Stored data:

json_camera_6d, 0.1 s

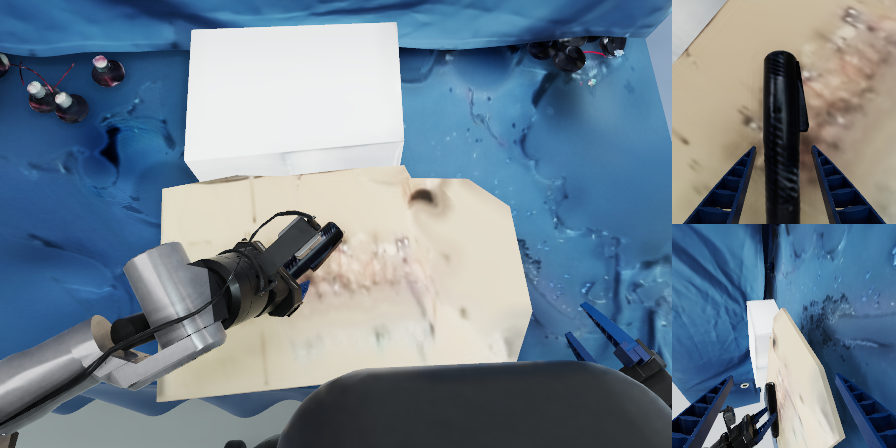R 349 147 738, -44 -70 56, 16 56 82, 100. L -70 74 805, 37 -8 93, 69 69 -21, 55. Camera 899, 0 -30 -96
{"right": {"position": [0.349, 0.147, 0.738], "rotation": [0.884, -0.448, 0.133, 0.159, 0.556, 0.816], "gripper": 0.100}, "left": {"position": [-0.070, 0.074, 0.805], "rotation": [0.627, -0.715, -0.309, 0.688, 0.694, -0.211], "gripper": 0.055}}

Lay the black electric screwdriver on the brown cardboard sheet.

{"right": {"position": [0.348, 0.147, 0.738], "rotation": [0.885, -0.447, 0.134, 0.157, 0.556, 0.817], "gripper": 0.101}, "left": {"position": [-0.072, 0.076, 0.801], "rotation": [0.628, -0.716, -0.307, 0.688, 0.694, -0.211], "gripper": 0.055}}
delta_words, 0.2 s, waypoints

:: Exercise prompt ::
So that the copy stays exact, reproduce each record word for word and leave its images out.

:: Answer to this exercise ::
json_camera_6d, 0.1 s

R 349 147 738, -44 -70 56, 16 56 82, 100. L -70 74 805, 37 -8 93, 69 69 -21, 55. Camera 899, 0 -30 -96
{"right": {"position": [0.349, 0.147, 0.738], "rotation": [0.884, -0.448, 0.133, 0.159, 0.556, 0.816], "gripper": 0.100}, "left": {"position": [-0.070, 0.074, 0.805], "rotation": [0.627, -0.715, -0.309, 0.688, 0.694, -0.211], "gripper": 0.055}}

Lay the black electric screwdriver on the brown cardboard sheet.

{"right": {"position": [0.348, 0.147, 0.738], "rotation": [0.885, -0.447, 0.134, 0.157, 0.556, 0.817], "gripper": 0.101}, "left": {"position": [-0.072, 0.076, 0.801], "rotation": [0.628, -0.716, -0.307, 0.688, 0.694, -0.211], "gripper": 0.055}}
delta_words, 0.2 s, waypoints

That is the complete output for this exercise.